Between 1828 and 1830, with the support of the well-known penal reformer, Frédéric-Auguste Demetz (who was also an avid art collector), he travelled throughout Italy and visited England several times from 1832 to 1835, where he was influenced by the works of John Constable. In the late 1830s, he settled in Zürich, although he continued to travel extensively. For a time, he shared a studio with his friend, the animal painter, Jacques Raymond Brascassat. In 1837, he married Dorothea Susanne von Schwerzenbach, from an old Zürich family.

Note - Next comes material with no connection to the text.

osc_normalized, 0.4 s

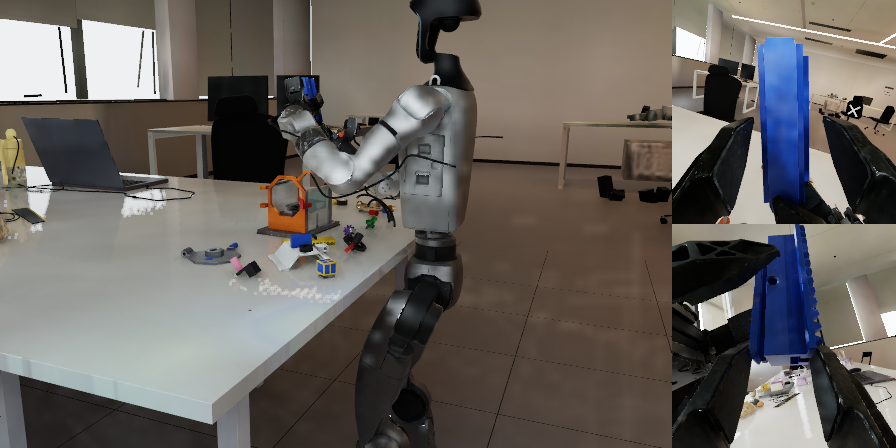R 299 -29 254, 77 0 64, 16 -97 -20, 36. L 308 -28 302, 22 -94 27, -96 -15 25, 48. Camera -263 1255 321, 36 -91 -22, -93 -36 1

By the mid 1840s, he was taking students, notably Rudolf Koller. Later, he began catering to the popular tastes in subject matter, but retained his personal style, expressed by lighting effects. He became a professor of landscape painting at the Eidgenössische Polytechnikum in 1855. The following year his wife died and he married her sister, Bertha. This began a period of almost nonstop travelling and, combined with eyesight problems, occasioned a decline in the quality of his work. After Bertha's death in 1874, he retired from public life. He died in 1877 in Zürich.